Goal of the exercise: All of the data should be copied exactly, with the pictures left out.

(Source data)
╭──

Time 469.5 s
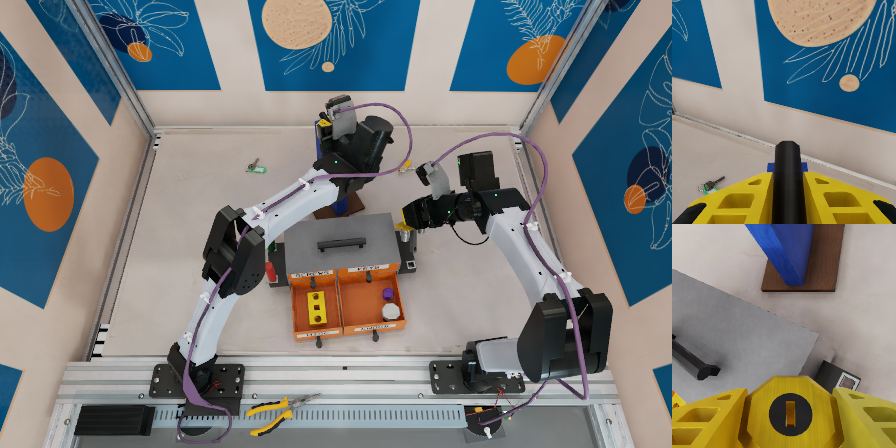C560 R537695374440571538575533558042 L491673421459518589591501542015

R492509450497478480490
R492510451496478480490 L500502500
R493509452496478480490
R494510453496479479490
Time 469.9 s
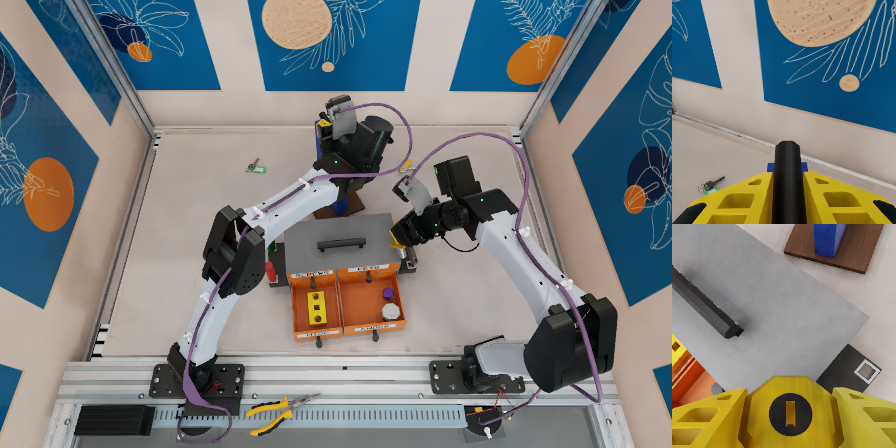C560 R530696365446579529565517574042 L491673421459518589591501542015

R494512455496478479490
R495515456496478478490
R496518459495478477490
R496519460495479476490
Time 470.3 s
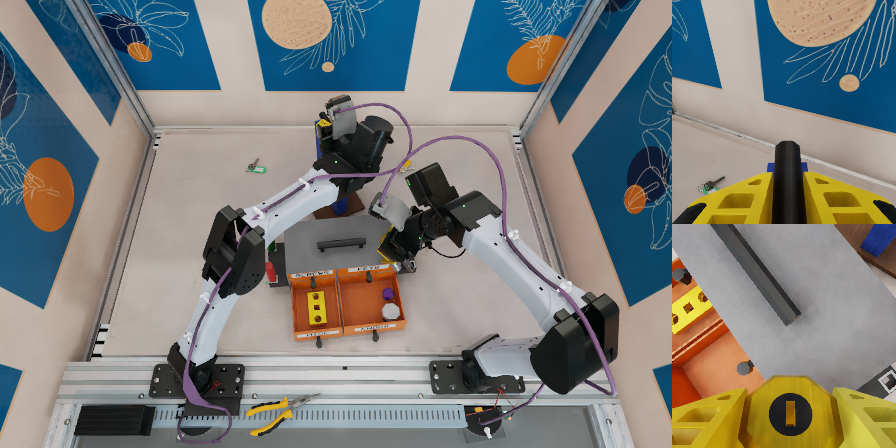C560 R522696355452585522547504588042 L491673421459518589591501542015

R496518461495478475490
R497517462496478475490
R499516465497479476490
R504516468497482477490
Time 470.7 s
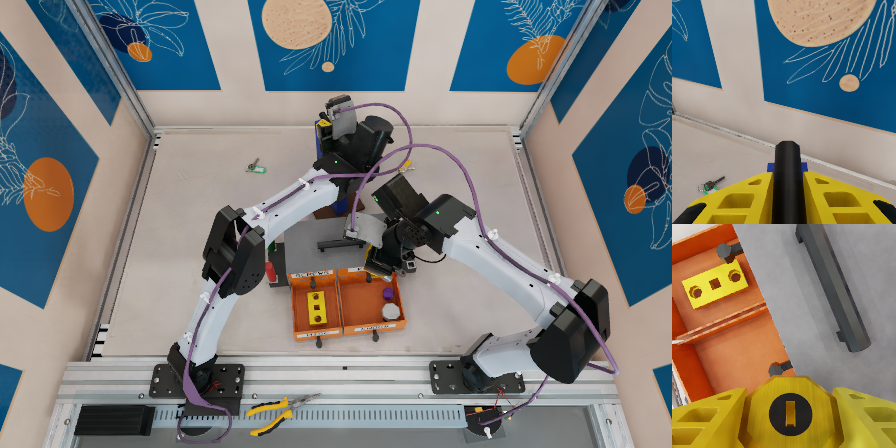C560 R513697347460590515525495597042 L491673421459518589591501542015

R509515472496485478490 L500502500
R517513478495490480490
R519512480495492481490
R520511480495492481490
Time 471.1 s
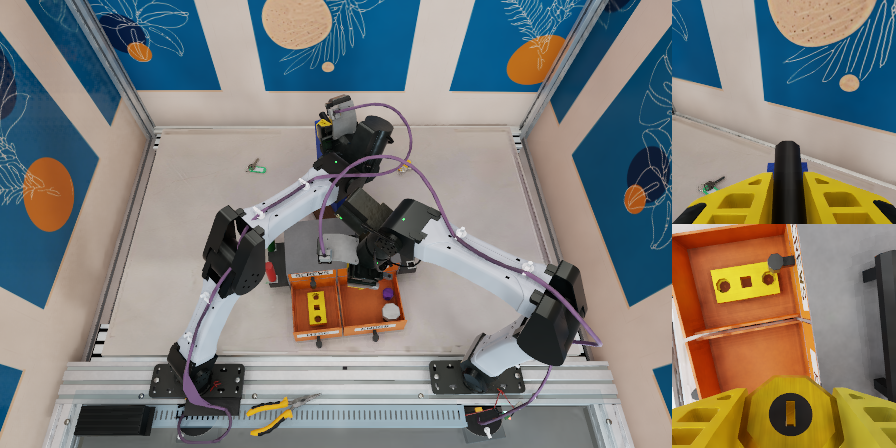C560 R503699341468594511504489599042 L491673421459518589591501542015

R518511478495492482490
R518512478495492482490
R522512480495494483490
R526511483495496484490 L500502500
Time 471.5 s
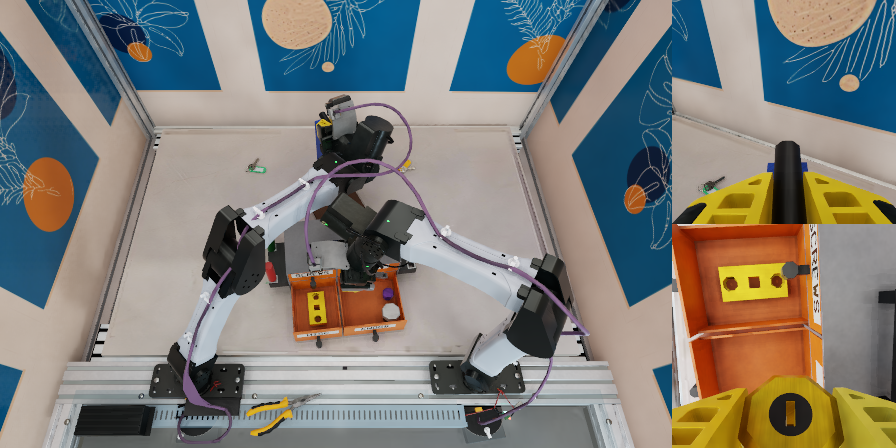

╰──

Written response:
Time 469.5 s
C560 R537695374440571538575533558042 L491673421459518589591501542015

R492509450497478480490
R492510451496478480490 L500502500
R493509452496478480490
R494510453496479479490
Time 469.9 s
C560 R530696365446579529565517574042 L491673421459518589591501542015

R494512455496478479490
R495515456496478478490
R496518459495478477490
R496519460495479476490
Time 470.3 s
C560 R522696355452585522547504588042 L491673421459518589591501542015

R496518461495478475490
R497517462496478475490
R499516465497479476490
R504516468497482477490
Time 470.7 s
C560 R513697347460590515525495597042 L491673421459518589591501542015

R509515472496485478490 L500502500
R517513478495490480490
R519512480495492481490
R520511480495492481490
Time 471.1 s
C560 R503699341468594511504489599042 L491673421459518589591501542015

R518511478495492482490
R518512478495492482490
R522512480495494483490
R526511483495496484490 L500502500
Time 471.5 s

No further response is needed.